Le 41e jour des mobilisations populaires, la police bolivienne a procédé à l' arrestation du dirigeant de la Fédération départementale unifiée des travailleurs paysans de La Paz Túpac Katari , Vicente Salazar , au milieu des journées massives de mobilisation populaire qui secouent le centre du pouvoir.
L'arrestation de l'important leader paysan a eu lieu aux alentours de la Plaza Murillo après l'arrivée d'une grande marche de Quechuas et d'Aymaras du nord de Potosí, qui, avec des paysans de Túpac Catari, des organisations d'El Alto et le Centre des travailleurs boliviens (COB), réclament la fin des politiques néolibérales et la démission du président Rodrigo Paz.
Cependant, la police a utilisé des gaz lacrymogènes pour disperser la manifestation et a procédé à plusieurs arrestations.
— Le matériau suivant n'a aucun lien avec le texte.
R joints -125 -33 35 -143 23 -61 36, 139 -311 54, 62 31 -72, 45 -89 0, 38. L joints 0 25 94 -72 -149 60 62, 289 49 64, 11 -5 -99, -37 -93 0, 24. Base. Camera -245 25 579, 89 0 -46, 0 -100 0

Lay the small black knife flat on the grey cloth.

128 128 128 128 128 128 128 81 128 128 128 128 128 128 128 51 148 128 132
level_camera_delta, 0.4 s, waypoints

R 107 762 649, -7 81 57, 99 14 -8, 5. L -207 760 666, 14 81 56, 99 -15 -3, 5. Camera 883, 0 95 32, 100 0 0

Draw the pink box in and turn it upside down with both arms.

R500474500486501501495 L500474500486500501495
À ce jour, les autorités policières n'ont pas publié de rapport officiel sur le nombre d'arrestations.
L’arrestation a été publiquement confirmée par David Mamani , également dirigeant de l’organisation paysanne , qui a dénoncé l’action policière comme faisant partie d’une stratégie de persécution judiciaire et d’intimidation contre la base mobilisée.
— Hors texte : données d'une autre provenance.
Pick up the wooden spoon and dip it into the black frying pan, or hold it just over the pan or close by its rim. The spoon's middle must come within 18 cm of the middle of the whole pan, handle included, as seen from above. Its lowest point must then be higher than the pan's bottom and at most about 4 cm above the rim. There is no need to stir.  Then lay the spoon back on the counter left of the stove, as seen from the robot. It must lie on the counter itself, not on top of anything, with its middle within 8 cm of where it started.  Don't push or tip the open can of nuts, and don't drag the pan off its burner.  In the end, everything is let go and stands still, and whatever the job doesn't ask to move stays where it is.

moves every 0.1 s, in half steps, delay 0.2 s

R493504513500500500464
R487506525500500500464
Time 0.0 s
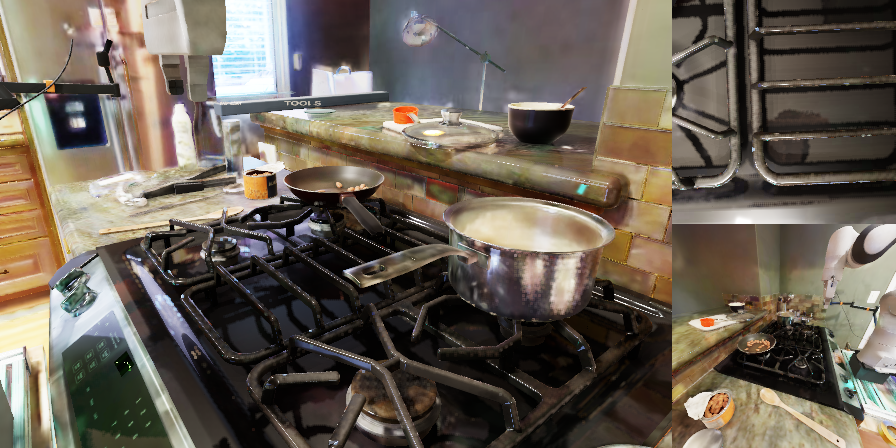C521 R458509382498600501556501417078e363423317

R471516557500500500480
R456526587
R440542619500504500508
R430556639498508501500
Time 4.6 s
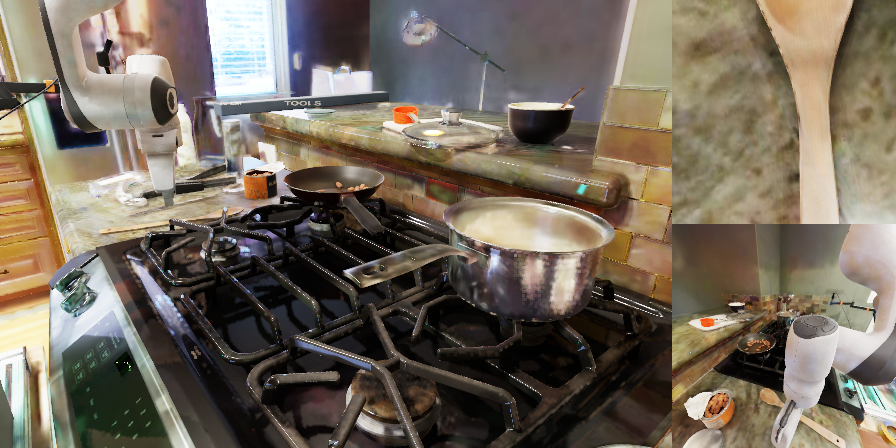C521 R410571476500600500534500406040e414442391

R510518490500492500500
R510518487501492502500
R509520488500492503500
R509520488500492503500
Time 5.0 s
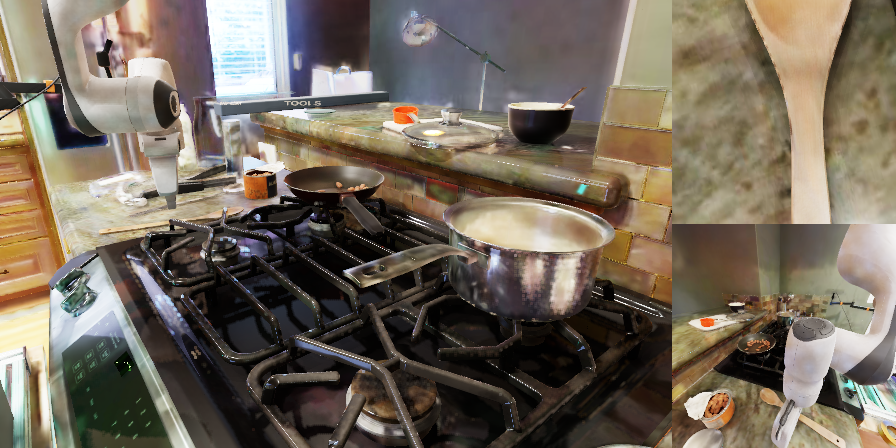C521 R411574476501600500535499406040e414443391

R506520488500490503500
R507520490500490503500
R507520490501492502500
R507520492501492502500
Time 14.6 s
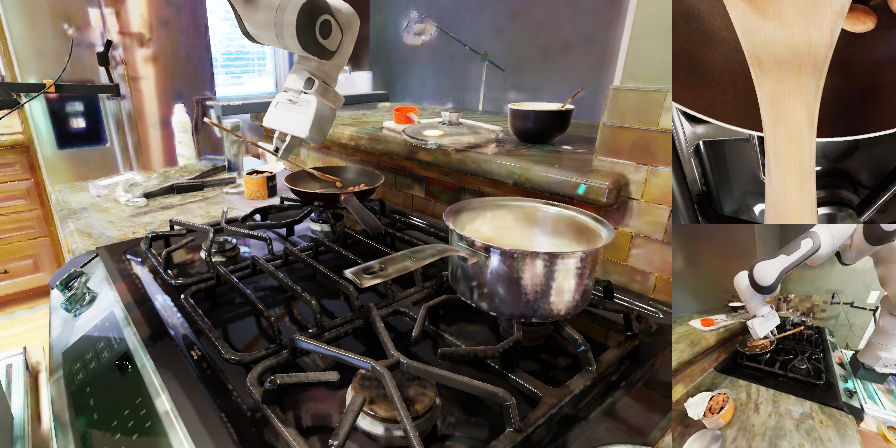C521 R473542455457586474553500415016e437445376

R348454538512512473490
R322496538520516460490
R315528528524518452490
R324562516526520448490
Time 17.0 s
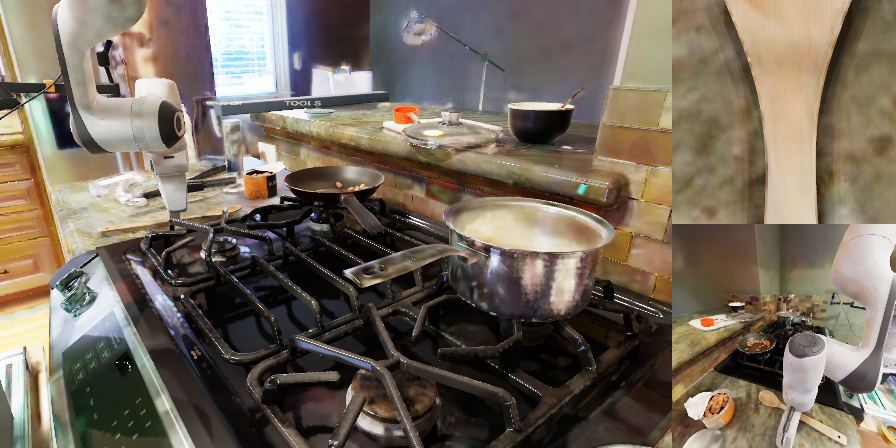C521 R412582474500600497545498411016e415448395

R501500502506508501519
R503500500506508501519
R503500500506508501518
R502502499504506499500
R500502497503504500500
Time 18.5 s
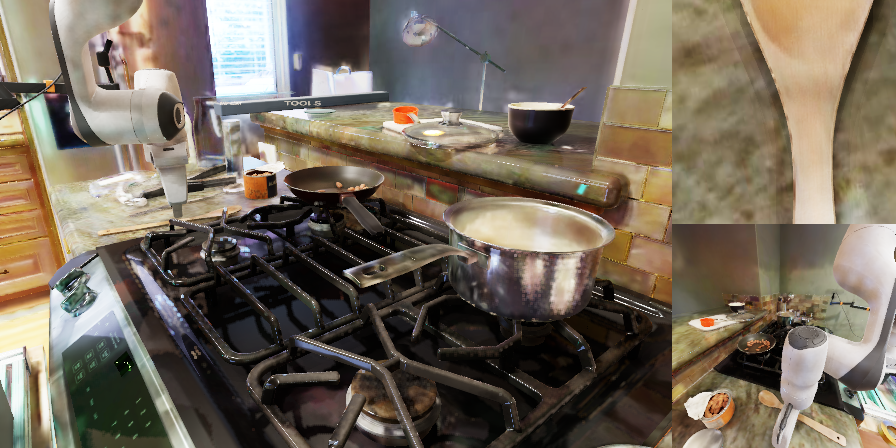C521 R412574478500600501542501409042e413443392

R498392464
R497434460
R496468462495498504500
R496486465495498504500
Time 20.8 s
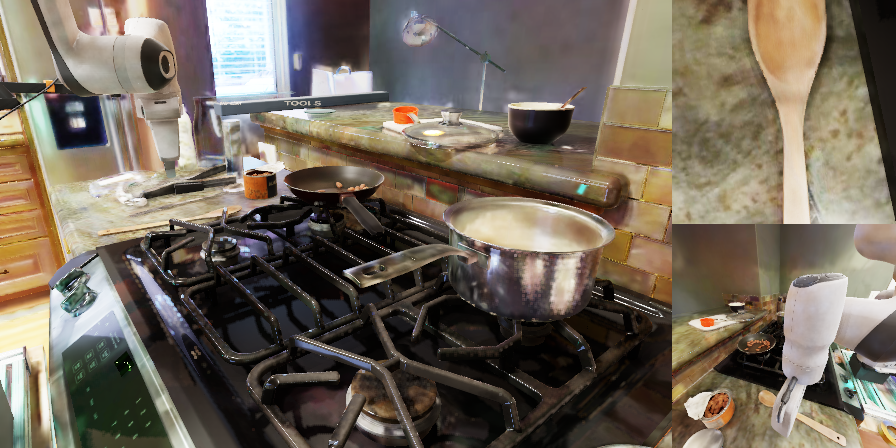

Mamani a indiqué que les équipes de défense et les dirigeants syndicaux sont en état d'alerte permanente et mènent les procédures et enquêtes nécessaires avec les services de maintien de l'ordre afin de déterminer le nombre exact de travailleurs et de membres de la communauté détenus lors des manifestations de mercredi.
« Nous dénonçons ces événements qui suscitent une profonde inquiétude parmi nos membres et les organisations sociales, car ils sont perçus comme des actions visant à faire taire la voix de ceux qui représentent légitimement les revendications du peuple », a déclaré la Fédération départementale des travailleurs paysans Tupac Katari dans un communiqué de presse publié ultérieurement.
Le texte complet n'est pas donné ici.